Within the gilded confines of our home, the shadows whispered secrets that mirrored the turmoil of my heart. Freddy, my confidant in forbidden desires, stood as both the embodiment of my affection and the source of my relentless internal conflict.
Oneday while at work after our usual lovemaking in the office , I asked Freddy so oneday if this comes out and we have to stand before the whole family and even the world at large what would be his reaction.
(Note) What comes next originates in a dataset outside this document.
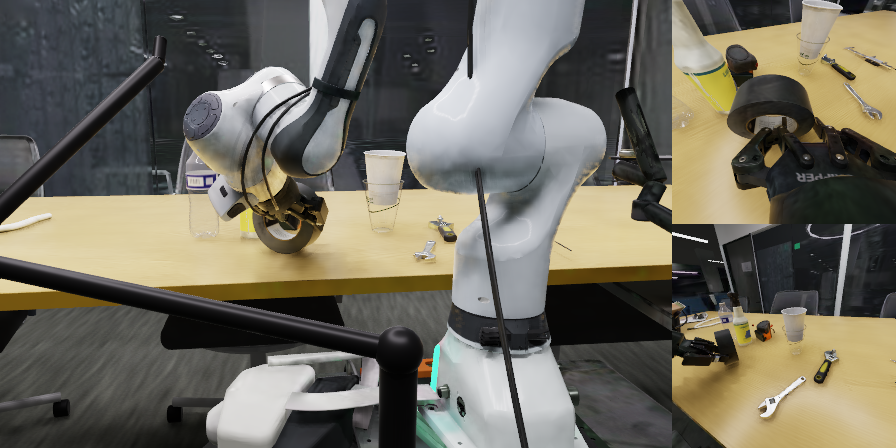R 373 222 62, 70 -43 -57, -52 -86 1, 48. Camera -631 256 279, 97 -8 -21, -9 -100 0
He took me to fuck everybody , I should fuck em. This was unexpected and short but hey , it is what it is , we move.
Our clandestine rendezvous, shrouded in secrecy, were an oasis amidst the desert of societal expectations. In his embrace, I found fleeting moments of respite, a reprieve from the suffocating weight of societal norms.
Yet, as the tendrils of our affection wound tighter around my heart, guilt coiled itself around my conscience. Guilt not for the depth of my feelings, but for the chaos our clandestine love affair threatened to unleash upon our revered family.
My mum is a very religious woman and she doesn’t like the whole idea , infact she is against the whole thing that’s going on , but because she loves me , she tries to keep it on the low. My mum doesn’t like the fact that you having sex with your own brother when there are many men out there, what will people say , what will her family back in the village will say , what will the church say , this is a total abomination ..
The fear of discovery was a relentless specter, casting a pall over our moments of intimacy. The clandestine whispers of our affection echoed through the corridors, each fleeting encounter a delicate ballet on the tightrope of societal acceptance.
I, Asantewaa, grappled with the dichotomy of desires that waged war within me. The allure of our forbidden love, a beacon of warmth amidst societal constraints, collided with the relentless weight of societal condemnation.
As I chronicled our story, each word became a reflection of the shadows that danced within my soul. Desire and guilt painted an intricate mosaic of emotions, leaving me stranded in a tempest of conflicting sentiments.
It was a hot Saturday and we decided to visit Labadi Beach in accra , and we ended up meeting a church member who couldn’t believe his eyes , we were busy kissing in the sand , she was shocked and didn’t outer a word . but we didn’t care as we were in love , this events trigger my mind everyday and night. But hey I am fighting for love.
In the echoes of our clandestine love affair, I sought understanding and solace—a semblance of peace amidst the chaos that enveloped my heart.